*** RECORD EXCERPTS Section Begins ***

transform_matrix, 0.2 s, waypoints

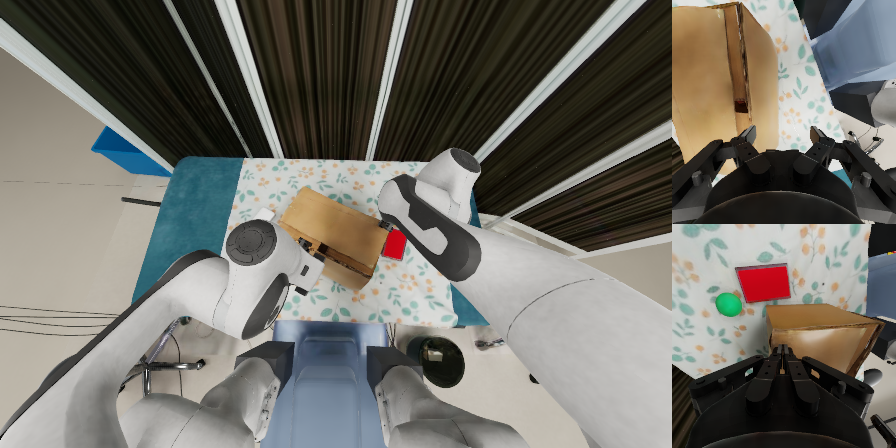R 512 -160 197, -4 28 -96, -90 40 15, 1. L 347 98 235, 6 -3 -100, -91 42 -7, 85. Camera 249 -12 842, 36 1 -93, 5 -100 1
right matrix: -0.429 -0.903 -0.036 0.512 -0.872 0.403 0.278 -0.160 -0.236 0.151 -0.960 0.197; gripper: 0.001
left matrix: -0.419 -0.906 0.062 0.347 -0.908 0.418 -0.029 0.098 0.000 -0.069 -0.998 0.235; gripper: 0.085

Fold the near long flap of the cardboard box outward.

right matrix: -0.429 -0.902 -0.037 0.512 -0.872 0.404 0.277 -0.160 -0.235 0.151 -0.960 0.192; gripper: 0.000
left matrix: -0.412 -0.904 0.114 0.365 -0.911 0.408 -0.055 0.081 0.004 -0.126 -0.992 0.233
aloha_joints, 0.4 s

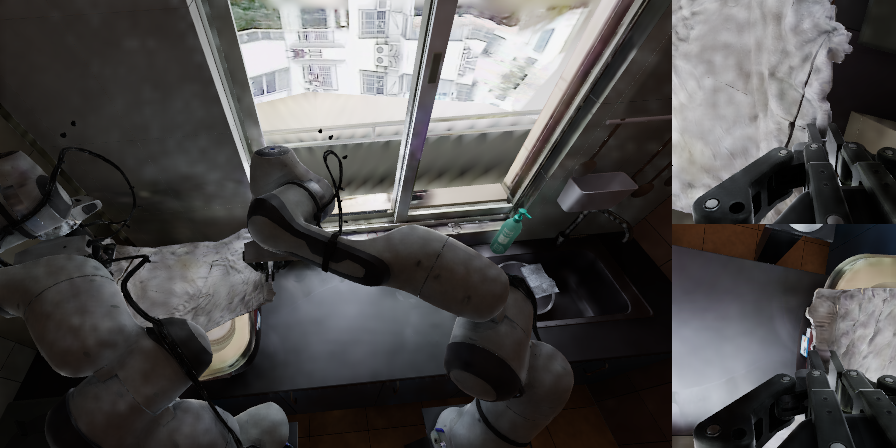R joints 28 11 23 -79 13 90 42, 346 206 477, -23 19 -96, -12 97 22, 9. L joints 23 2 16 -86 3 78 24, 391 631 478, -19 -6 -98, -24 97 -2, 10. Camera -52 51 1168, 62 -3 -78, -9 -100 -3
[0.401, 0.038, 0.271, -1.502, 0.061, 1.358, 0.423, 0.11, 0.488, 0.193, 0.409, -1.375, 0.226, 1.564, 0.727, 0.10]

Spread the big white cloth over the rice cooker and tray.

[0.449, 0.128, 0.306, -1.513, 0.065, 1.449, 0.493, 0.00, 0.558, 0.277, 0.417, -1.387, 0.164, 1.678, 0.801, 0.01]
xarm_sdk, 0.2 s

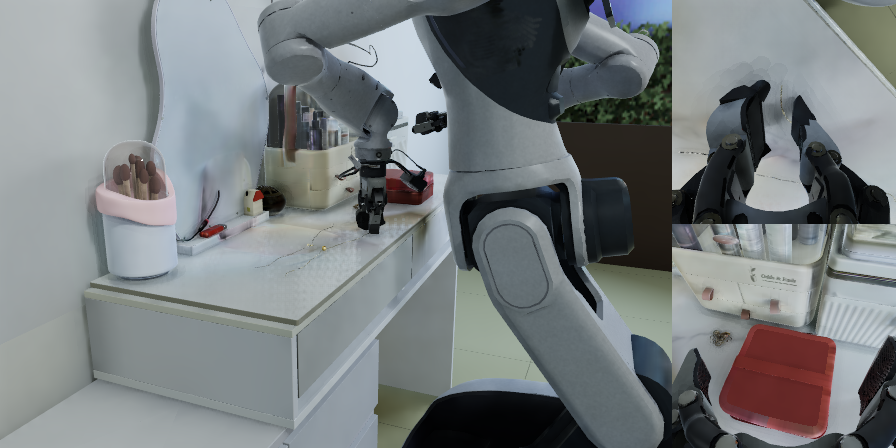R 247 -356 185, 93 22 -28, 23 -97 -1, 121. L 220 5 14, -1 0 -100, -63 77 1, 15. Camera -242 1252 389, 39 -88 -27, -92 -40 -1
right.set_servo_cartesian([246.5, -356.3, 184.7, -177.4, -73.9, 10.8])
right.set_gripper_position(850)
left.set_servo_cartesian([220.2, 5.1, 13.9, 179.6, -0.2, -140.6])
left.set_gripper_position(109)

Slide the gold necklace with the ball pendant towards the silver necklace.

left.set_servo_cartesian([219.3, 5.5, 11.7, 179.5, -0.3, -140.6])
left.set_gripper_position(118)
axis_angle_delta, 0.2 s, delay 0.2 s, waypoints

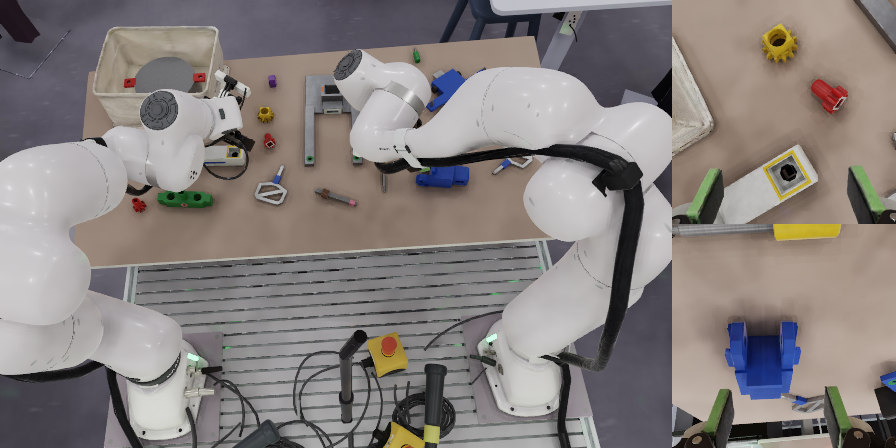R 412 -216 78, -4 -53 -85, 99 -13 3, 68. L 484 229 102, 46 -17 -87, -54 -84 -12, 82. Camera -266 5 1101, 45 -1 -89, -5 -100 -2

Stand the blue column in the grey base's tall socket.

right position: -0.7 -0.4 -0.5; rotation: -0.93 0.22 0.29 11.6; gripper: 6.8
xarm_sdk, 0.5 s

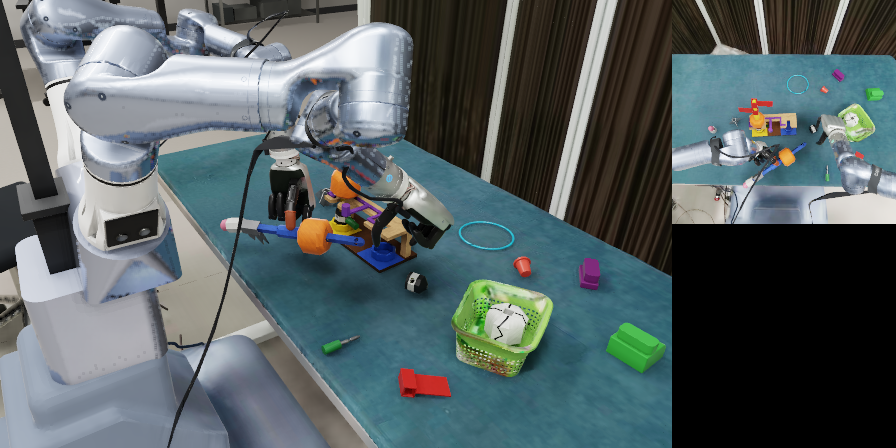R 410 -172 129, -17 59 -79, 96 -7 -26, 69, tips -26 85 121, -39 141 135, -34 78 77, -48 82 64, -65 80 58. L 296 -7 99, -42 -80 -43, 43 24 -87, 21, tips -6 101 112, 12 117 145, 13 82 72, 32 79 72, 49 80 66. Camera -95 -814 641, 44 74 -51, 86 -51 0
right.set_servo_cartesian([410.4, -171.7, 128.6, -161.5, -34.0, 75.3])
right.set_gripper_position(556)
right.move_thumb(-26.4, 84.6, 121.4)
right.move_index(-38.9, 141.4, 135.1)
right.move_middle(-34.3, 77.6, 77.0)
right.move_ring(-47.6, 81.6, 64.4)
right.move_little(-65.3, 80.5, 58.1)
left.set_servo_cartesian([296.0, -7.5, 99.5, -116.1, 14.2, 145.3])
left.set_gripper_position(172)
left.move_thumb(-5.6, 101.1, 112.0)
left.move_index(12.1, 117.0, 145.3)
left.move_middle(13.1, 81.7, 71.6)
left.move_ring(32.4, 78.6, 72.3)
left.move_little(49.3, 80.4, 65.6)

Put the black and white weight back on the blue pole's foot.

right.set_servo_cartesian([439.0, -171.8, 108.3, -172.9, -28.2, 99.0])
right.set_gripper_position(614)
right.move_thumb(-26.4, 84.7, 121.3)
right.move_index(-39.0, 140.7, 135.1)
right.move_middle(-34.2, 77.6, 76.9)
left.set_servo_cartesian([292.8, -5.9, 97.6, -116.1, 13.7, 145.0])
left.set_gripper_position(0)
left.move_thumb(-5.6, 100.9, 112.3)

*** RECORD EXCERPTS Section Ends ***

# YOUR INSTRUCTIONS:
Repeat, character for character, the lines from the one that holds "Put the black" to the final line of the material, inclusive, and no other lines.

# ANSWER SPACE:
Put the black and white weight back on the blue pole's foot.

right.set_servo_cartesian([439.0, -171.8, 108.3, -172.9, -28.2, 99.0])
right.set_gripper_position(614)
right.move_thumb(-26.4, 84.7, 121.3)
right.move_index(-39.0, 140.7, 135.1)
right.move_middle(-34.2, 77.6, 76.9)
left.set_servo_cartesian([292.8, -5.9, 97.6, -116.1, 13.7, 145.0])
left.set_gripper_position(0)
left.move_thumb(-5.6, 100.9, 112.3)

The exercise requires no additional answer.